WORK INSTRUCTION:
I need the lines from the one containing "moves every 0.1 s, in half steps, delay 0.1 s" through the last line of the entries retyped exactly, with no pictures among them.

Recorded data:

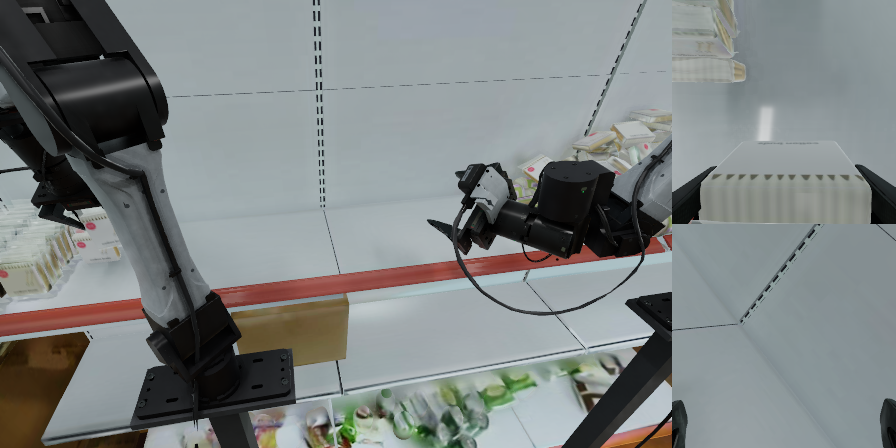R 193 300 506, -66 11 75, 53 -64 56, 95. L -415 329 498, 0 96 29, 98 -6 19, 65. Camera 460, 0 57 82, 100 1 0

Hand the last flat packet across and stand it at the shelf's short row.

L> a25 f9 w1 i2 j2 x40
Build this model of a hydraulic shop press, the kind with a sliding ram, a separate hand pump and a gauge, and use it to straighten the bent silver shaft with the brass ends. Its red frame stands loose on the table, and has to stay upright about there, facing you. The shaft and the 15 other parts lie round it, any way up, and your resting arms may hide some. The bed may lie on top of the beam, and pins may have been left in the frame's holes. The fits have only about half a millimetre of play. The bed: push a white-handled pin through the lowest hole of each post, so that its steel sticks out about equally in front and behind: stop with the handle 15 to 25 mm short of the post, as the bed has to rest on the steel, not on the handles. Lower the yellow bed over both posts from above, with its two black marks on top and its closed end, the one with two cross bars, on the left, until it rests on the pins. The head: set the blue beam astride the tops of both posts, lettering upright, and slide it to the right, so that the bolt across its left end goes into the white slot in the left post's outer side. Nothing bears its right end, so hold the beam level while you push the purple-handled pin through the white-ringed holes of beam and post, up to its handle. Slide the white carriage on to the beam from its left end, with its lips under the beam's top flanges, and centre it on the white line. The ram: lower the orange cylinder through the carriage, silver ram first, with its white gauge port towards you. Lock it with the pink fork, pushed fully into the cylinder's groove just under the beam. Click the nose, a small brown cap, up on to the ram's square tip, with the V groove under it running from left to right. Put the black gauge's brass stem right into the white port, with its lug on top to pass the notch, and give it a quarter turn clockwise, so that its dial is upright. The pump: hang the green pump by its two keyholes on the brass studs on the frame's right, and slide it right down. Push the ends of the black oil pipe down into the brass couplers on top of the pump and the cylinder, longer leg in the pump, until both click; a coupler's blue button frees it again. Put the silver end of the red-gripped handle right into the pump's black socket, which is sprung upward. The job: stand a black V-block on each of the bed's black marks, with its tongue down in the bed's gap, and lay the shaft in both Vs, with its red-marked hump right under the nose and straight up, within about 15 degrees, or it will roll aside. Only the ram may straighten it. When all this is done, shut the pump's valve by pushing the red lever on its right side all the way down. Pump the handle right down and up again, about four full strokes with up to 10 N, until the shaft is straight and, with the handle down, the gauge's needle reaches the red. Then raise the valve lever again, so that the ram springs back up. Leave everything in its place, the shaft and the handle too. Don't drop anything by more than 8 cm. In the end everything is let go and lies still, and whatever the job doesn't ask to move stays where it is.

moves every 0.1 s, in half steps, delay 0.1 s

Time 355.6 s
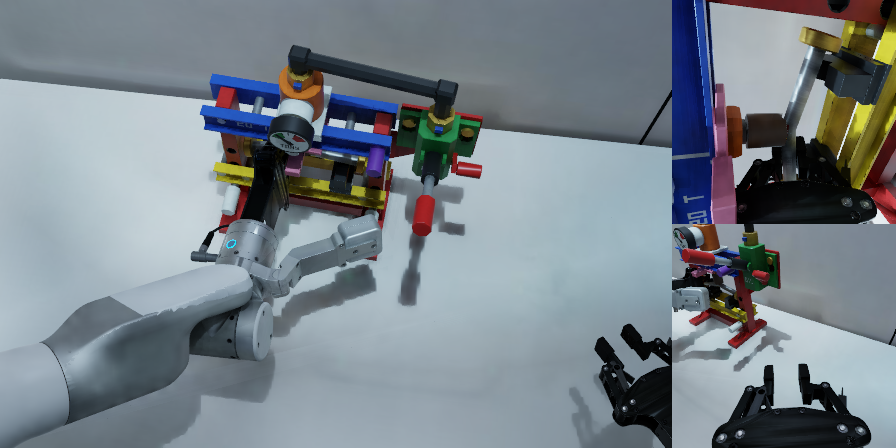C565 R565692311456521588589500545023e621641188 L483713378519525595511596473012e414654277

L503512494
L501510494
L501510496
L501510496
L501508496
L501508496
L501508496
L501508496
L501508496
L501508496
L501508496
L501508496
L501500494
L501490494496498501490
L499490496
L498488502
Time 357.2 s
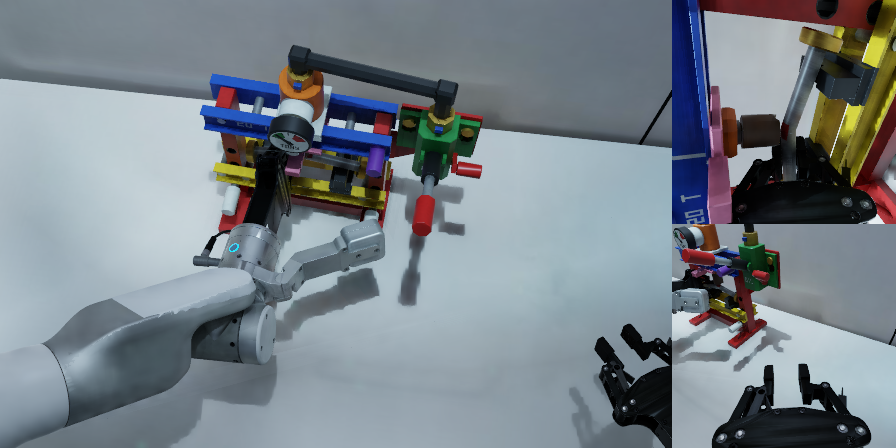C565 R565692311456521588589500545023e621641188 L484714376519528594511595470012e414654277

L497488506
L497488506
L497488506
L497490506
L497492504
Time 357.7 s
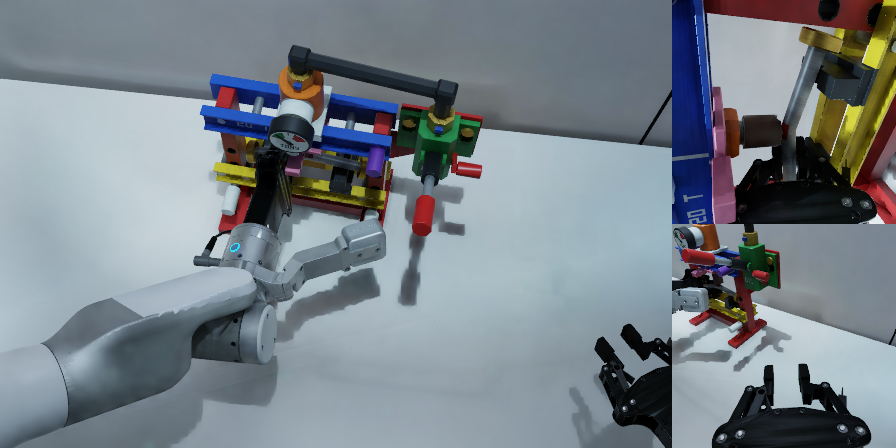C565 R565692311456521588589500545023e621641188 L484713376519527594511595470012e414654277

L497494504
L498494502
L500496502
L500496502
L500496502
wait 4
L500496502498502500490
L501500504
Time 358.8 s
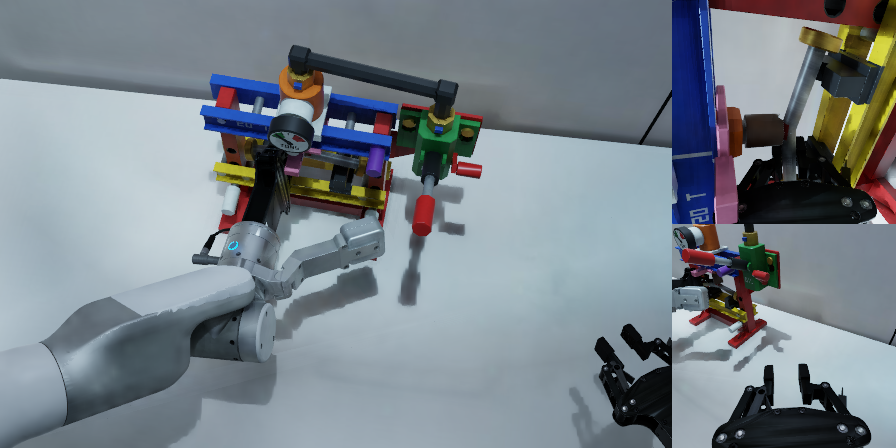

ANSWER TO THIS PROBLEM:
moves every 0.1 s, in half steps, delay 0.1 s

Time 355.6 s
C565 R565692311456521588589500545023e621641188 L483713378519525595511596473012e414654277

L503512494
L501510494
L501510496
L501510496
L501508496
L501508496
L501508496
L501508496
L501508496
L501508496
L501508496
L501508496
L501500494
L501490494496498501490
L499490496
L498488502
Time 357.2 s
C565 R565692311456521588589500545023e621641188 L484714376519528594511595470012e414654277

L497488506
L497488506
L497488506
L497490506
L497492504
Time 357.7 s
C565 R565692311456521588589500545023e621641188 L484713376519527594511595470012e414654277

L497494504
L498494502
L500496502
L500496502
L500496502
wait 4
L500496502498502500490
L501500504
Time 358.8 s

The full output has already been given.